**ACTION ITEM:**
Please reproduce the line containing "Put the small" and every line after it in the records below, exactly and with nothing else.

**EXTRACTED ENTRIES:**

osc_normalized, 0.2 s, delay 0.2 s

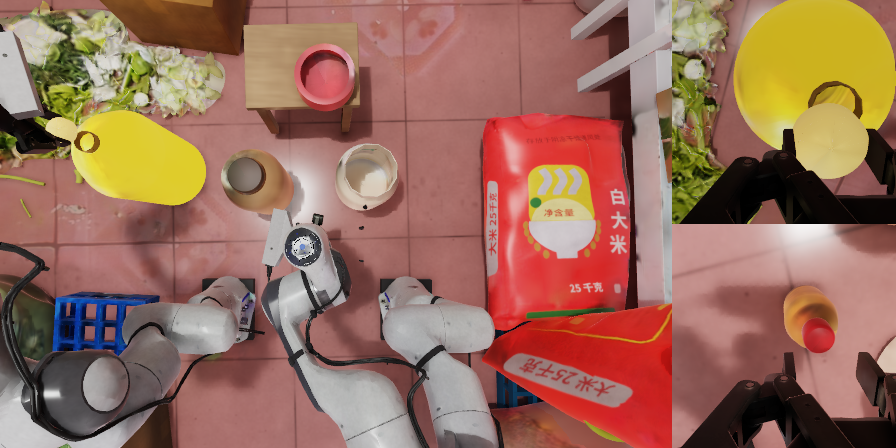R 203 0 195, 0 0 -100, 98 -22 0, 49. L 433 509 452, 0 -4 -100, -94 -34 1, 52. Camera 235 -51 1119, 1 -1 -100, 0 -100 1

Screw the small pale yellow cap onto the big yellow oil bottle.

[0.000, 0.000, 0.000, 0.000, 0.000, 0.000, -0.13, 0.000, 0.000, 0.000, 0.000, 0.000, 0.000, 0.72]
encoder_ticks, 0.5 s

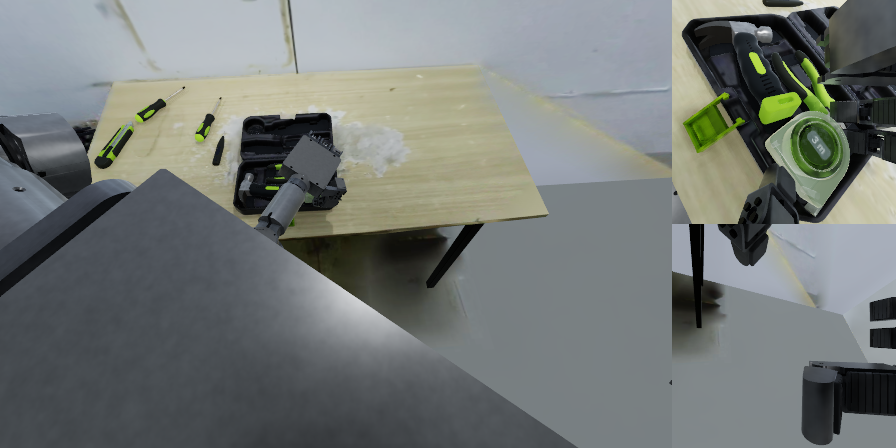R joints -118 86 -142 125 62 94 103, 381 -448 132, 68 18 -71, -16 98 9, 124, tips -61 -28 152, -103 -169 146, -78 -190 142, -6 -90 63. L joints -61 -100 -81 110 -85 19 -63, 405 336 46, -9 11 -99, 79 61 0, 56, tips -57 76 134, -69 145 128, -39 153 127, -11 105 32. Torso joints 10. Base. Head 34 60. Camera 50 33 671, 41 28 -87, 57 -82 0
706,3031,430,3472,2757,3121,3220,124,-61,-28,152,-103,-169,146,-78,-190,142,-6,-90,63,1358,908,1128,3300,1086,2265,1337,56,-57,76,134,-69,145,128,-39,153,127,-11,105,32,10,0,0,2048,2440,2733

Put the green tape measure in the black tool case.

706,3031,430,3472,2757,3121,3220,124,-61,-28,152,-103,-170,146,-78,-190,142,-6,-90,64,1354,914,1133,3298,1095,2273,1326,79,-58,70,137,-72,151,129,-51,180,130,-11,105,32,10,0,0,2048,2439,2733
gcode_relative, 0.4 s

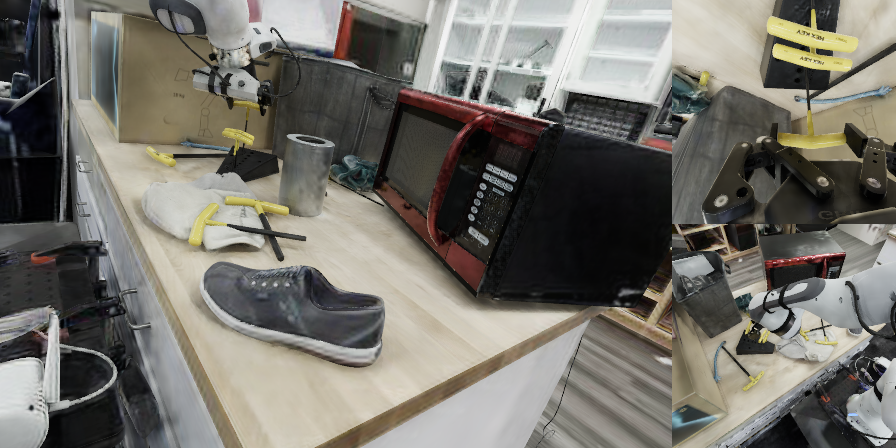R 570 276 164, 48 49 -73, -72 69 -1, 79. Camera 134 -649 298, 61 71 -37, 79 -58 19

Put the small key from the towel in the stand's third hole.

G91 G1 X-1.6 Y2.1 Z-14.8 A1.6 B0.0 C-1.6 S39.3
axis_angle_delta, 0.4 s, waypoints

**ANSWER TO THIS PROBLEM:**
Put the small key from the towel in the stand's third hole.

G91 G1 X-1.6 Y2.1 Z-14.8 A1.6 B0.0 C-1.6 S39.3
axis_angle_delta, 0.4 s, waypoints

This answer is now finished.